Department of Pharmaceutical Analysis

Laurens De Meyer

Laboratory of Pharmaceutical Process Analytical TechnologyLaurens.jpg

Ottergemsesteenweg 460
B-9000 Gent (Belgium)
Tel.: +32-9-264.80.82
Fax: +32-9-222.82.36
E-mail: Laurens.DeMeyer@UGent.be
Education: Pharmacist (Master in Industrial Pharmacy)

Continuous freeze-drying concept for biopharmaceutical products

Since large molecules are considered the key driver of growth for the pharmaceutical industry, the focus is shifting from small molecules to biopharmaceuticals. Among the list of Food and Drug Administration (FDA) and European Medicine Agency (EMA) approved biopharmaceutical products (> 300), approx. 50% are freeze-dried products. This indicates that freeze-drying is the preferred way of stabilizing biopharmaceutical drug products that are unstable in aqueous solution (e.g., water mediated degradation pathways), despite the high cost and energy consumption and long processing time linked to this manufacturing technique. The largest fraction of freeze-dried biopharmaceutical products are therapeutic protein formulations and vaccines. Influential biopharmaceutical companies predict a compound annual growth rate (CAGR) of 4.4% for biopharmaceutical products as contrasted to small-molecule products with a growth rate below 1%.

Freeze-drying (lyophilisation) is a drying process that consists of three consecutive steps: freezing, primary drying (ice removal by sublimation) and secondary drying (removal of unfrozen water). Conventional pharmaceutical freeze-drying is performed batch-wise: vials are placed on temperature-controlled shelves in the drying chamber. However, batch wise freeze-drying is associated with significant disadvantages:

  1. The freezing step is uncontrolled which has a significant impact on the consecutive drying steps.
  2. The heat transfer in the freeze-drying chamber is uneven, which results in temperature differences in vials that are placed at different locations on the freeze-drier shelves.
    Both disadvantage 1 and 2 result in an uncontrolled vial-to-vial and batch-to-batch end product variability.
  3. Freeze-drying is a slow, and hence time-consuming and expensive process.
  4. Freeze-drying is a batch process, but the handling equipment before (filling) and after (capping, packaging) the process is continuously operated.
  5. The handling equipment takes up a large area of space which is very expensive because of the high standards of cleanliness and sterility.
  6. A batch freeze-drier is commonly designed and optimized to only process the largest applicable amount of vials.
  7. The installation is subject to various thermal and pressure conditions which can lead to thermal inefficiencies, so the transient conditions may not be well defined.
  8. The course of the freeze drying process cannot be monitored at the scale of the individual vial: the product behaviour (at molecular level) in each vial during freeze-drying is unknown.
  9. Up-scaling requires complete re-optimisation and re-validation of the process.

The aim of this PhD thesis is to perform the fundamental research needed for providing a continuous freeze-drying concept. The main focus will be on the freezing step.

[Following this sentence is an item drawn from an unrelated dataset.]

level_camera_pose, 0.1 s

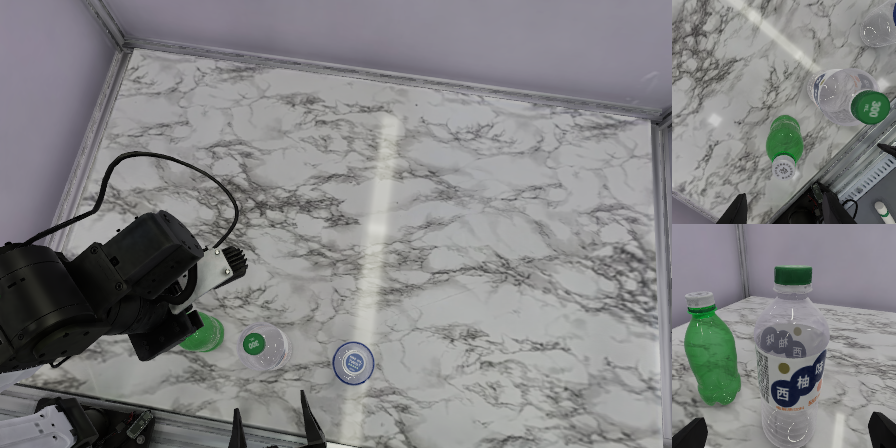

The continuous freeze-drying concept starts with a continuous freezing step where the vials are spin frozen. To achieve this, the filled vials are rotated along their longitudinal axis, creating a thin frozen product layer on the entire vial wall. The surface area will be larger compared to traditional batch freeze-drying.

Some research questions arise with this new freezing method:

  1. Continuous spin freezing allows us to use more and faster cooling rates compared to traditional freeze-driers. It should be examined if these parameters affect the drying processes and the product quality.
  2. To protect proteins during the freezing step, cryoprotectants are added to the formulation. It should be examined if these protectants are still needed, if the stress mechanisms are the same as those in batch freeze-drying or if other protection strategies are needed.
  3. During the spin freezing, the vials are rotated rapidly. It should be evaluated if this can cause protein degradation or aggregation.
  4. Rotation of the vials is expected to trigger the onset of the ice nucleation. This will overcome the supercooling variability in batch freeze-drying. But it should be evaluated if supercooling variability is eliminated and if the degree of supercooling can be controlled.
  5. Traditional formulations contain standard excipients like buffers, cryoprotectans, lyoprotectans, bulking agents,… It should be examined if these excipients are still needed or if other excipients should be added to the formulation.